Competition in the online trading space is intensifying. As reported in Discount Online Stock Trading: Charles Schwab Calls the Shots, Charles Schwab (NYSE:SCHW) recently launched eight in-house exchange-traded funds offering commission free trading on these products to its customers. The Schwab ETF lineup includes U.S. Broad Market (NYSEARCA:SCHB), U.S. Large Cap (NYSEARCA:SCHX), and International Equity (NYSEARCA:SCHF) ETFs.
Reacting to Schwab’s move, Fidelity has announced that its customers can trade 25 ETFs commission free. Fidelity and BlackRock (NYSE:BLK) have tied up to offer commission free trading on 25 iShares ETFs. Fidelity will receive a fixed amount from BlackRock to cover certain expenses.
Fidelity’s commission free ETFs includes several popular domestic equity, international equity, and income ETFs and expands the range of indexed products available to Fidelity customers. The list includes S&P 500 Index Fund (NYSEARCA:IVV), Russell 1000 Growth Index Fund (NYSEARCA:IWF), Russell 1000 Value Index Fund (NYSEARCA:IWD), Russell 2000 Index Fund (NYSEARCA:IWM), Barclays Aggregate Bond Fund (NYSEARCA:AGG), Barclays TIP Bond Fund (NYSEARCA:TIP), MSCI EAFE Index Fund (NYSEARCA:EFA), and MSCI Emerging Markets Index Fund (NYSEARCA:EEM).
What does this mean for the ETF industry?

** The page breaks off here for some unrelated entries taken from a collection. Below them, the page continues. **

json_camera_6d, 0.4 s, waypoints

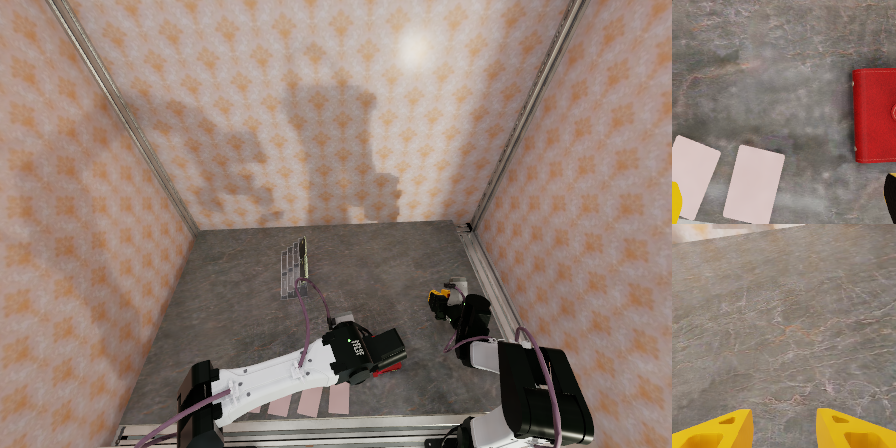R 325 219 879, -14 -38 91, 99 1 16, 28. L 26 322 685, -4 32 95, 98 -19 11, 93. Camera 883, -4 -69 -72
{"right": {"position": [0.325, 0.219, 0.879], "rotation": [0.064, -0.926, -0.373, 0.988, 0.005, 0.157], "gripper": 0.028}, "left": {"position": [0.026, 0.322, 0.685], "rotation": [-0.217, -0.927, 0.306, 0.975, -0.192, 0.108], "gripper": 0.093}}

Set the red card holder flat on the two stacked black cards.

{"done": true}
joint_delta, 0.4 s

Mutual fund supermarkets that offer commission-free trading of no-load mutual funds have been around for a few decades now. Schwab’s initiative and Fidelity’s response mark the advent of no-transaction-fee ETFs into the market place.
BlackRock’s tie-up with Fidelity can set the trend with other ETF sponsors like State Street (NYSE:STT) forging alliances with brokers and make the sponsor’s ETFs available to the brokers’ customers commission free. Following Schwab’s lead, brokers with in-house ETFs like the Vanguard Group can also waive commission on their in-house products for their clients.
These developments can lead to the formation of large ETF market places akin to mutual fund supermarkets.
What it means for brokers?
The competition among online stockbrokers is escalating at a time when industry’s fundamentals are challenging. The number of revenue generating trades is down from the highs seen in 2008. Also, the low interest rate milieu is forcing brokerage firms to waive fees on money market funds. These conditions may well catalyze consolidation in the online trading space.
Given the firm’s weak finances, speculation on E*Trade Financial (NASDAQ:ETFC) being acquired has surfaced often. This marriage may be solemnized with either TD Ameritrade (NYSE:AMTD) or Schwab likely being the suitor.
Opportunities for Investors
As noted in Best ETFs to Build Your ETF Portfolio, investors tend to view commission-free ETFs as asset allocation products suitable for building core portfolios. Investors may now look for the prospect of more commission free ETFs with low expense ratios become available and widening their choices.
By eliminating commissions, hitherto a major disadvantage of ETFs compared to mutual funds, ETFs are now amenable to dollar-cost averaging. ETFs are becoming an appealing option for young investors looking to build wealth from a small asset base.
Disclosure: I own IWM and EEM shares. I do not have long or short positions in any of the other securities discussed.